使用 sed 在文本文件中查找匹配项和创建新行时出错

Question

I have this text in a file

random text 1.- random text 2. random text 3.- random 22 text 4. random text

I want to create a new line before each number followed by a dot. This is my code:

for number in {1..4}
do
var=$(sed -n "s/.*\([^0-9]$number\.[^0-9]\).*/\1/p" file)
echo $var
sed -i "s/$var/\n$var/g" file 
done

This is the result I get:

random text
 1.- random text
 2. random text
 3.- random
 2. text
 4. random text

I do not understand why it creates a new line before the number 22 if there is no dot. The expected result would be this:

random text
1.- random text
2. random text
3.- random 22 text
4. random text

Could someone help me and explain where my mistake is?

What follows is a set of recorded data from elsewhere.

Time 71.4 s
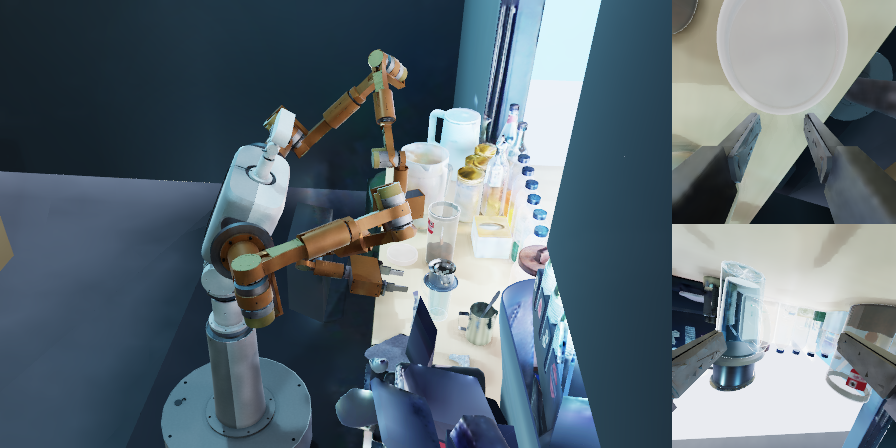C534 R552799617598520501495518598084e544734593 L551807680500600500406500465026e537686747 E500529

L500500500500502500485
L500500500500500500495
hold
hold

Thank you very much

Answer 1

When number=2 you get var=' 2.'

This gets fed into the last sed command as / 2./\n 2./g where the first 2. says to match a literal 2 with any other single character ( . ) which is why it ends up matching on 22 . Then to confuse ya a bit more, the \n 2. says to insert the literal 2. hence the 22 is replaced with 2. .

Consider:

$ echo '22' | sed 's/2./2./'
2.

One quick-fix for the current code is to use parameter substitution to add a backslash to escape the . in $var :

for number in {1..4}
do
    var=$(sed -n "s/.*\([^0-9]$number\.[^0-9]\).*/\1/p" file)
    var="${var/./\\.}"      # replace "." with "\."
    echo $var
    sed -i "s/$var/\n$var/g" file
done

$ cat file
random text
 1.- random text
 2. random text
 3.- random 22 text
 4. random text

The leading space is your match of the first [^0-9] in the first sed command and since it's inside the parens it's considered part of the capture group and thus gets included in the \1 reference. Try moving the left paren to the right by one character, eg:

for number in {1..4}
do
    # replace this:
    #var=$(sed -n "s/.*\([^0-9]$number\.[^0-9]\).*/\1/p" file)

    # with this:
    var=$(sed -n "s/.*[^0-9]\($number\.[^0-9]\).*/\1/p" file)

    var="${var/./\\.}"
    echo $var
    sed -i "s/[[:space:]]*$var/\n$var/g" file
done

NOTE: I've added the [[:space:]]* to match on any white space before $var ; the replacement ( \n$var ) will effectively remove said white space from the end of what will now be the line-before $var .

The results:

$ cat file
random text
1.- random text
2. random text
3.- random 22 text
4. random text

Answer 2

I'd write it using a single sed command:

sed 's/ \([0-9][0-9]*\.\)/\
\1/g' file

Answer 3

Using sed in a single pass

$ sed -i.bak 's/[0-9]*\.[^0-9]*/\n&/g' file
random text
1.- random text
2. random text
3.- random 22 text
4. random text